Credit Suisse faces money laundering charges in trial of Bulgarian cocaine traffickers

FILE PHOTO: A Credit Suisse branch in Zurich, Switzerland, November 3, 2021. REUTERS/Arnd WIegmann

Por Brenna Hughes Neghaiwi and Silke Koltrowitz

ZURICH, Feb 7 (Reuters) – Credit Suisse will face charges in a Swiss court on Monday for allegedly allowing a Bulgarian gang of cocaine traffickers to launder several million euros, in some cases packed in suitcases.

Swiss prosecutors say the country’s No. 2 bank and one of its former relationship managers failed to take all necessary steps to prevent suspected drug traffickers from concealing and laundering cash between 2004 and 2008.

“Credit Suisse unreservedly rejects as unfounded all allegations made against it in this legacy matter and is satisfied that its former employee is innocent,” the bank said in a statement sent to Reuters.

In the first criminal trial against a large bank in Switzerland, prosecutors are seeking compensation of some 42.4 million Swiss francs from Credit Suisse, which added that it “will defend itself vigorously in court.”

The case has drawn wide interest in Switzerland, where it is seen as evidence that prosecutors could take a tougher stance against the country’s banks.
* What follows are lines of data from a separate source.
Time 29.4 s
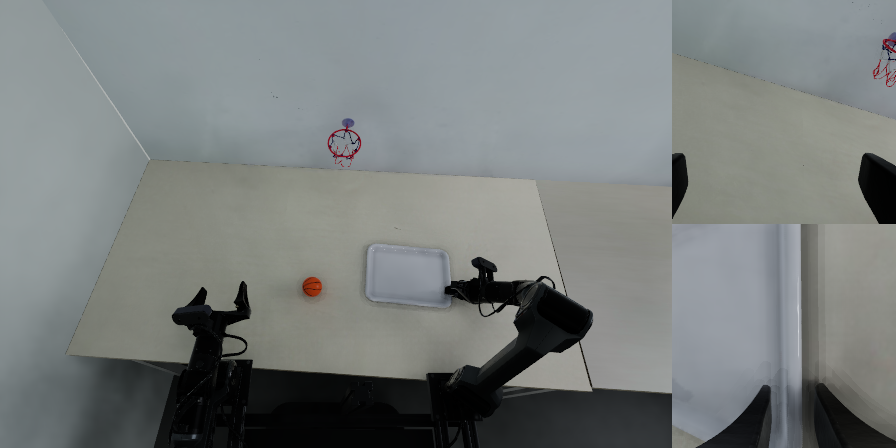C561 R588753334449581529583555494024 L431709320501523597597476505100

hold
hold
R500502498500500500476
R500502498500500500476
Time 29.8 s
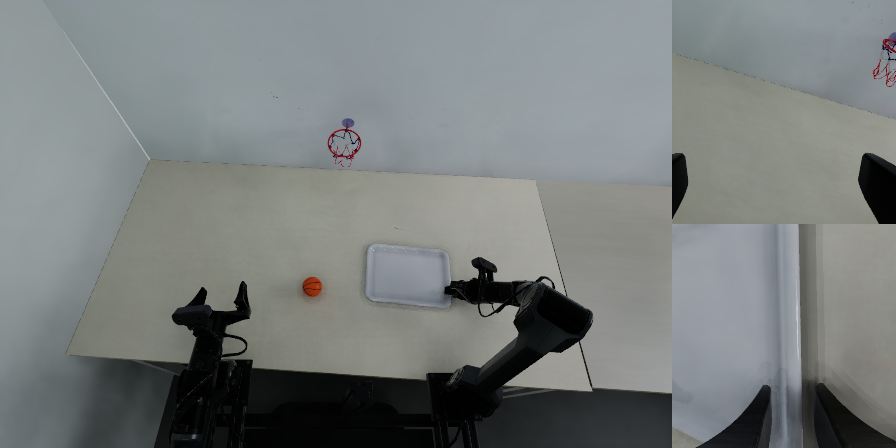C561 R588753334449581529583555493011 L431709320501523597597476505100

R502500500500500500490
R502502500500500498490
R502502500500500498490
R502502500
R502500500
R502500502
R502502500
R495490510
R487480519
The indictment is more than 500 pages long and focuses on the relationships that Credit Suisse and its former employee had with former Bulgarian wrestler Evelin Banev and several associates, two of whom are accused in the case. A second indictment in the case accuses a former Julius Baer relationship manager of facilitating money laundering.

A legal representative for the former Credit Suisse employee, who cannot be named under Swiss privacy laws, said the case was unjustified and his client denied any wrongdoing.

A lawyer for the two alleged gang members, who face charges of misappropriation, fraud and document falsification in Swiss federal court but who cannot be named under Swiss privacy laws, declined to comment. An attorney for Julius Baer’s former relationship manager did not respond to requests for comment.